Louer 70 mètres carrés avec terrasse et place de parking dans un immeuble neuf d’un quartier verdoyant en plein cœur de Vienne, pour 1 500 euros charges comprises ? Cette annonce, publiée début juin sur un site immobilier autrichien, ferait rêver n’importe quel Parisien. Mais dans la capitale autrichienne, considérée comme un paradis pour locataires, elle est plutôt vue comme une illustration de la forte hausse du prix des logements observée ces dernières années. Cette perception souligne une tension croissante sur le marché immobilier viennois, malgré sa réputation d’accessibilité. La comparaison avec Paris met en lumière un contraste saisissant des attentes et des réalités des coûts de logement en Europe.
En Autriche, les loyers du secteur privé non régulés sont souvent indexés sur l’inflation, et celle-ci a progressé de plus de 20 % en trois ans. À tel point que le sujet a agité la campagne pour les élections municipales, en avril. Cette indexation, couplée à une inflation significative, pèse lourdement sur le pouvoir d’achat des locataires. « Le modèle viennois de logement abordable reste considéré comme un exemple au niveau international », a toutefois répété le maire (social-démocrate), Michael Ludwig, largement réélu, avec près de 40 % des voix – après avoir fait campagne en promettant de continuer la politique qui fait depuis cent ans la fierté de « Vienne la rouge » : le logement social. La politique de logement social est un pilier fondamental de l’identité viennoise et un atout majeur pour maintenir l’accessibilité.
Même si le marché purement privé s’est en effet un peu tendu depuis le début de la guerre en Ukraine, la cité danubienne, avec ses 2 millions d’habitants, reste l’une des capitales les moins chères pour se loger en Europe occidentale.

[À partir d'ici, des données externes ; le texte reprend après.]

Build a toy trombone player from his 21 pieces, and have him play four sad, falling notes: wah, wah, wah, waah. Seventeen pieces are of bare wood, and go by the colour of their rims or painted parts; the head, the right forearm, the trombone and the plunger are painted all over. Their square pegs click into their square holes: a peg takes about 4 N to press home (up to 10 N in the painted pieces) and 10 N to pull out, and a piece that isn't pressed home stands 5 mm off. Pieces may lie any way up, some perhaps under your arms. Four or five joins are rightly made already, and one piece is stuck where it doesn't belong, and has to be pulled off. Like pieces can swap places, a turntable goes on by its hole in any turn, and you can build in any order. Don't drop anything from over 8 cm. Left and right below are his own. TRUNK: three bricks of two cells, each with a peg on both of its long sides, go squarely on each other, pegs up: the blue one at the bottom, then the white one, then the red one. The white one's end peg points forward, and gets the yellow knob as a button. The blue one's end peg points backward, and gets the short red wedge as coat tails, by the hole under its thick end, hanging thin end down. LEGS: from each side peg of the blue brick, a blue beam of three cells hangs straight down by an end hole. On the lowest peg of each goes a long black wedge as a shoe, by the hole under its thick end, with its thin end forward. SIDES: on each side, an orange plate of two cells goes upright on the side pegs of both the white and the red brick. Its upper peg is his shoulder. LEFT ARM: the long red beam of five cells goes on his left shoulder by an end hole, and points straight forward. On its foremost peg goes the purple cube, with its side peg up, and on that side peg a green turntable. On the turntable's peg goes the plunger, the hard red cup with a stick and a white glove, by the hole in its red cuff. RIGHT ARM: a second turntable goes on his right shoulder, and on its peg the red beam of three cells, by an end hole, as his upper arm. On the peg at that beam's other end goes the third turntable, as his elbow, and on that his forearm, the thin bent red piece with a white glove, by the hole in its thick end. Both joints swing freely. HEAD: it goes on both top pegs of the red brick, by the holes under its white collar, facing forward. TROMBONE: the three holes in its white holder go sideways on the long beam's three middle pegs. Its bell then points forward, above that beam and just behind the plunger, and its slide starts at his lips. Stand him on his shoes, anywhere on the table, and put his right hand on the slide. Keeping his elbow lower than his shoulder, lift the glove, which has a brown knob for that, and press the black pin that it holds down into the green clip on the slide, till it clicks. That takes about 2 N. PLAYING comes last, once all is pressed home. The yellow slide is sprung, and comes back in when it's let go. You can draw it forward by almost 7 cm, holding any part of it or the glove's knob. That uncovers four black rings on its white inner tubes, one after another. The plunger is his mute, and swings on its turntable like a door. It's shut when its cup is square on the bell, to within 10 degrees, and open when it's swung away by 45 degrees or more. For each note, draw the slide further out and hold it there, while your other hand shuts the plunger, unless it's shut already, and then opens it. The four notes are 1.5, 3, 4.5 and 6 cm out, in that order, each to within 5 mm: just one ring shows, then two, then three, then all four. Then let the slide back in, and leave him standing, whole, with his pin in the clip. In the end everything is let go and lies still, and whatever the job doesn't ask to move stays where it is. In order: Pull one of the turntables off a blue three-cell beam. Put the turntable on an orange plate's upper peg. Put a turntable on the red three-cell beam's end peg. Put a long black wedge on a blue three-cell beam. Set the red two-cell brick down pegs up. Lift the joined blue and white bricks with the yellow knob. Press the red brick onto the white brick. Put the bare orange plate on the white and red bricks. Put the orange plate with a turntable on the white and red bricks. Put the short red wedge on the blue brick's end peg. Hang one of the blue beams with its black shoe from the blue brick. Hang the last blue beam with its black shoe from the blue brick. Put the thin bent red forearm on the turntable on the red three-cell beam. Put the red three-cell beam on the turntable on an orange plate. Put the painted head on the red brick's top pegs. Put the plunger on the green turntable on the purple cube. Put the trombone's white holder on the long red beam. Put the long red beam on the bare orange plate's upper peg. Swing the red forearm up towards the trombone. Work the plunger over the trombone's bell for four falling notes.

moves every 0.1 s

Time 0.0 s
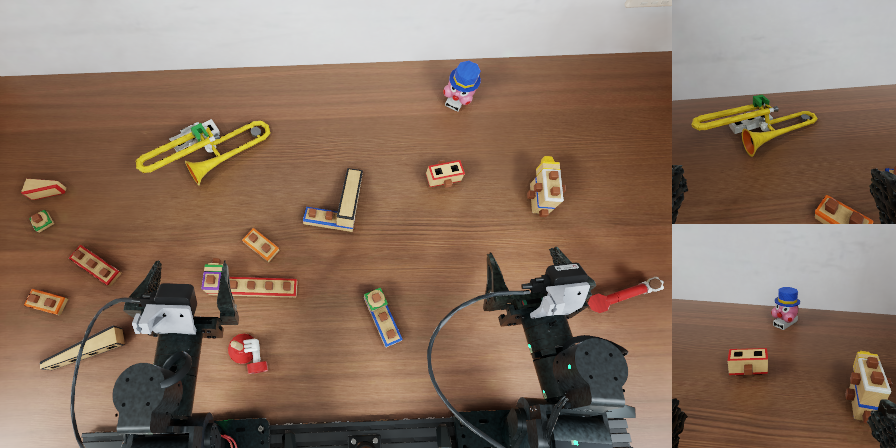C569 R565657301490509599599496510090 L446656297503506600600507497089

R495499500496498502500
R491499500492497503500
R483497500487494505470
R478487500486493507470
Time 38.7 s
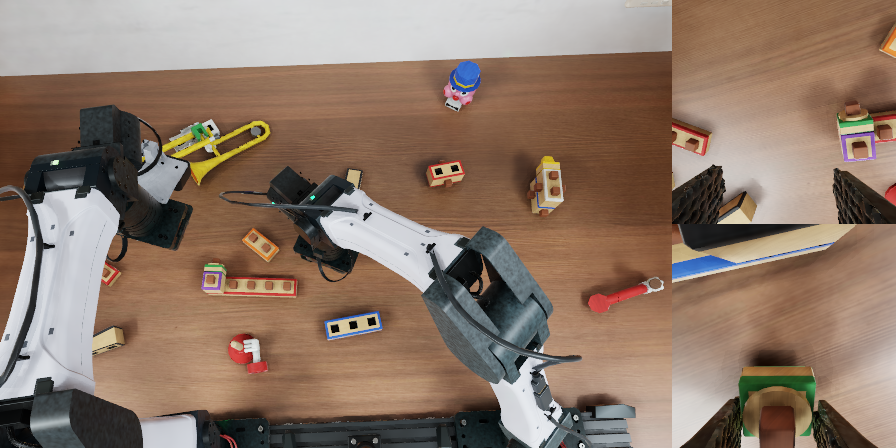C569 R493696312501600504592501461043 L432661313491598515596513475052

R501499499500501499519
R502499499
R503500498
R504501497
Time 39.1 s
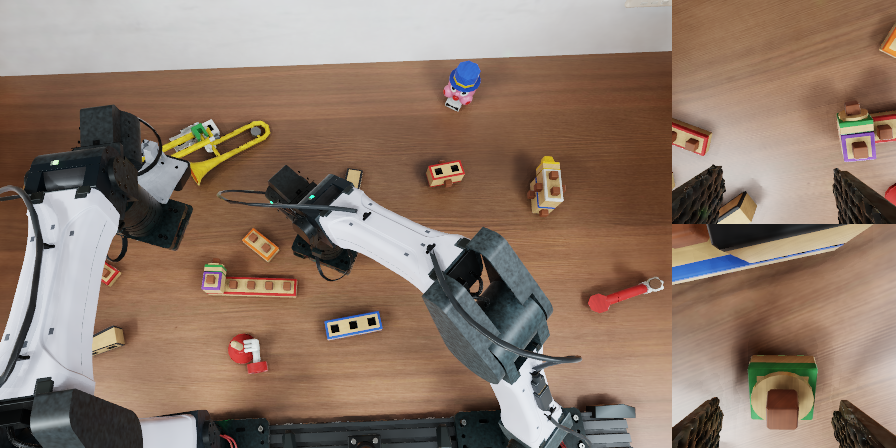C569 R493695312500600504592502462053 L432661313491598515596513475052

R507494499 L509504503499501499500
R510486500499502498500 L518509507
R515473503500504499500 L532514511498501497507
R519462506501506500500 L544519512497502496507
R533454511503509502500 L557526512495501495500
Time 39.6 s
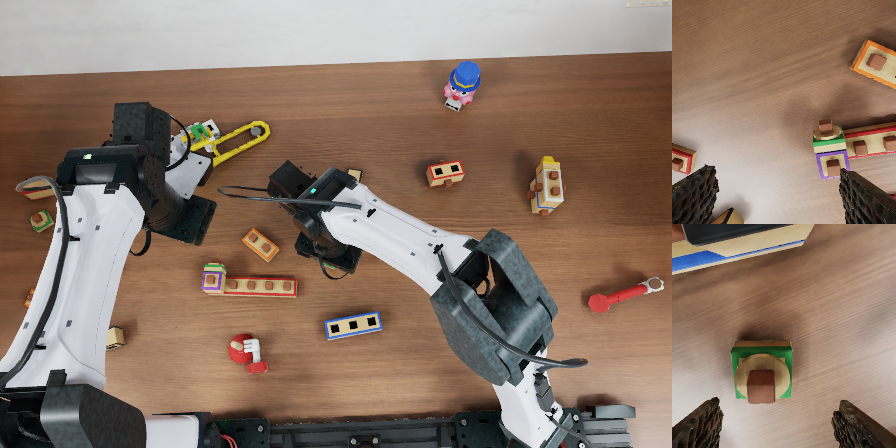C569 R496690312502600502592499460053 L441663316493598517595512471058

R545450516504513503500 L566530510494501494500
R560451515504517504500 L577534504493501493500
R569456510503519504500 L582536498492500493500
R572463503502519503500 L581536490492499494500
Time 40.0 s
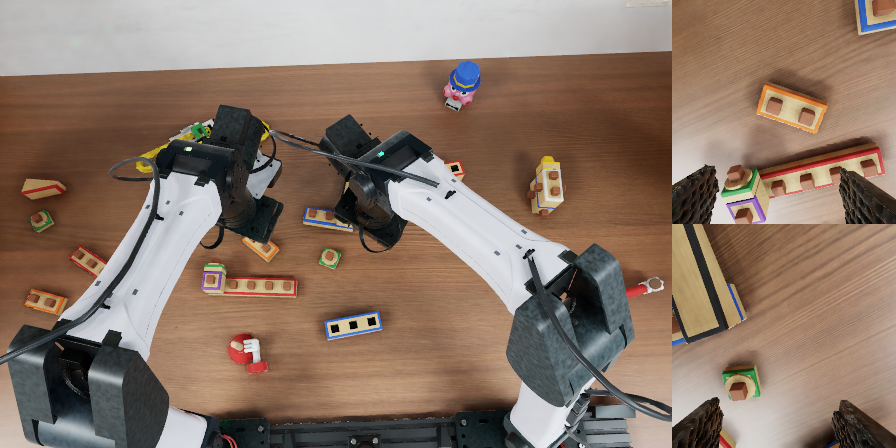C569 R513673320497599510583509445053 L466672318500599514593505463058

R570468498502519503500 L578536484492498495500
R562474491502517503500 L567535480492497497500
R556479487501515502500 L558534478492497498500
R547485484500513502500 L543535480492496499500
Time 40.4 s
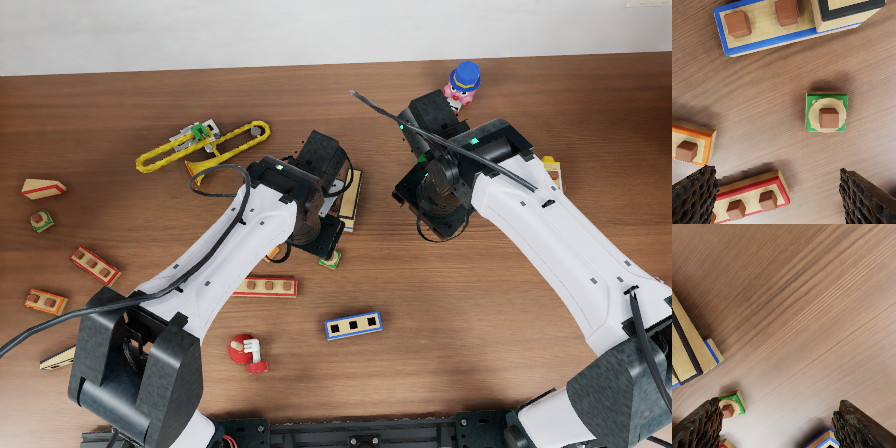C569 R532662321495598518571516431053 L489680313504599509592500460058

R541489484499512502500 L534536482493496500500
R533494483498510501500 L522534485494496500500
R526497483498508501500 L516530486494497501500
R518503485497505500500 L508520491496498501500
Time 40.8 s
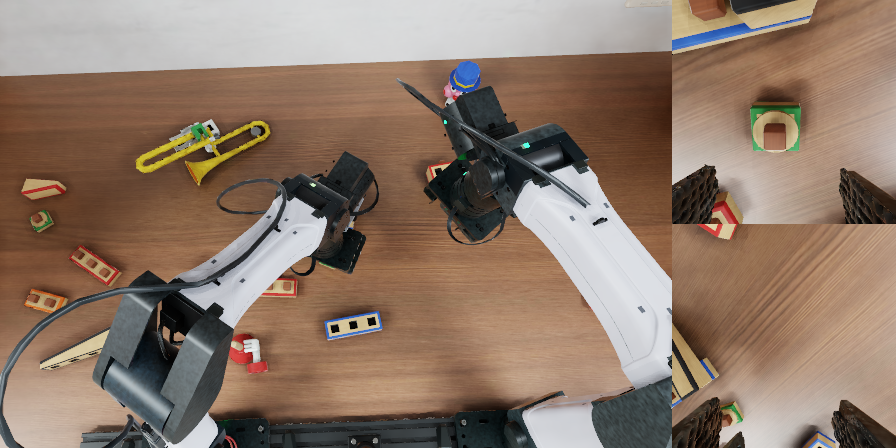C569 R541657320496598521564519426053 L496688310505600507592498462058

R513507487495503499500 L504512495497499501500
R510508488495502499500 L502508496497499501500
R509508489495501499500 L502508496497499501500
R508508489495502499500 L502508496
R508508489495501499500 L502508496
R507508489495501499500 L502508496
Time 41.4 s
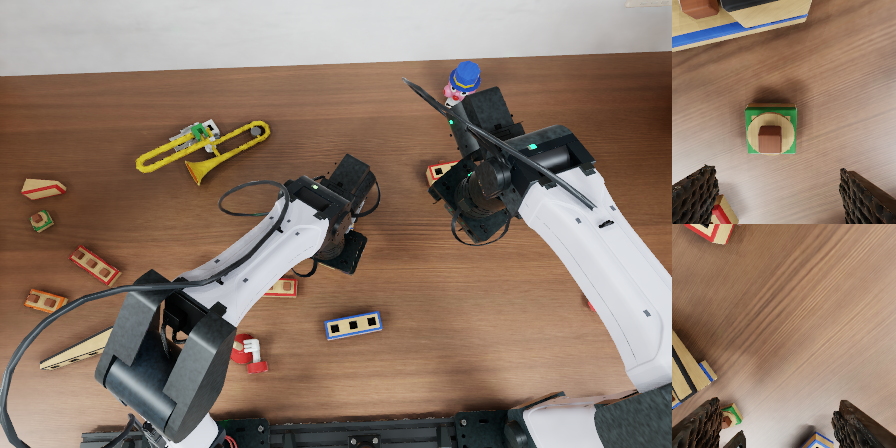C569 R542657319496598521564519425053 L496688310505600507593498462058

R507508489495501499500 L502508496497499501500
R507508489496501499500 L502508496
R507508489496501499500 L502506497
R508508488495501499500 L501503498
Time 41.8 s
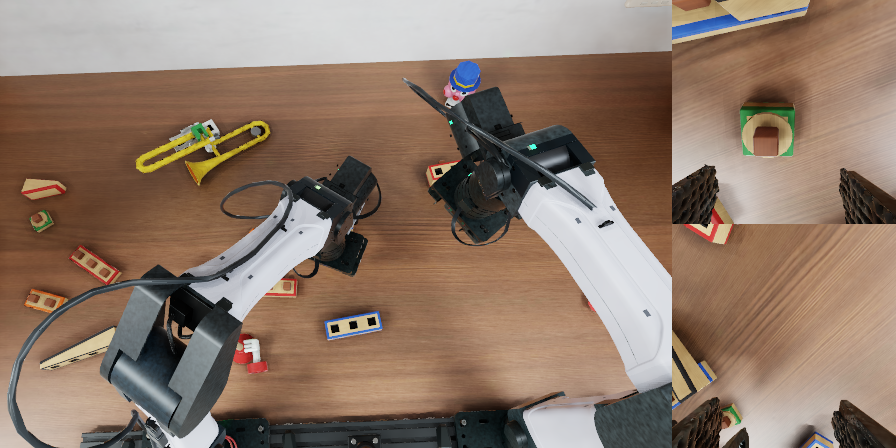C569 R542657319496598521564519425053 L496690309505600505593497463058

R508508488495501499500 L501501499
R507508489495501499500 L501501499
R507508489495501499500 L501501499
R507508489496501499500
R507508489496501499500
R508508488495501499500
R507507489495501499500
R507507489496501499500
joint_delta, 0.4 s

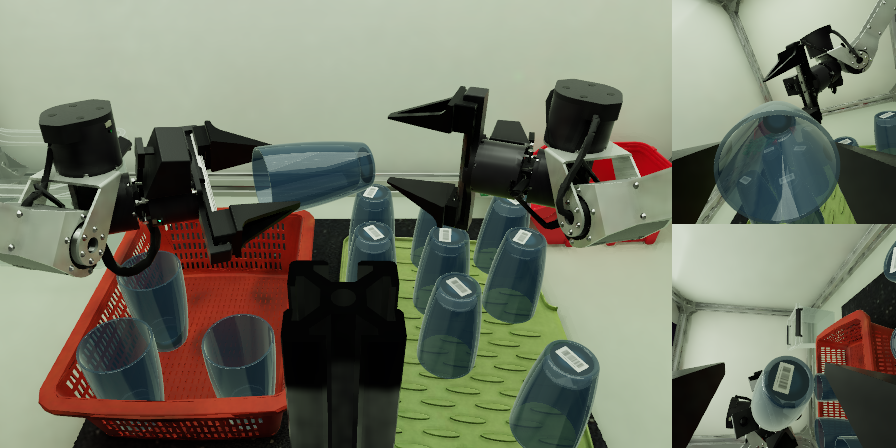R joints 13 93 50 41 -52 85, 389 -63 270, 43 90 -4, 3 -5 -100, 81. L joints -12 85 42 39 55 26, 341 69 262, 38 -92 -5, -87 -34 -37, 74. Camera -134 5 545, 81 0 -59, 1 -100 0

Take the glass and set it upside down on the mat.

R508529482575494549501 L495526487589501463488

Cette résilience est remarquable, surtout dans un contexte géopolitique tendu. « Notre secret ? C’est ce tout petit quartier », aime répéter Thomas Ritt, en montrant un diagramme de la répartition du marché de l’habitat dans la ville. « Le marché privé locatif à prix libre ne représente que 11 % de tous les logements », vante cet économiste spécialiste du logement à la Chambre des travailleurs, une institution proche des syndicats. Cette faible proportion de logements privés à prix libre est la clé de la stabilité relative des loyers à Vienne, un modèle qui pourrait inspirer d’autres métropoles européennes.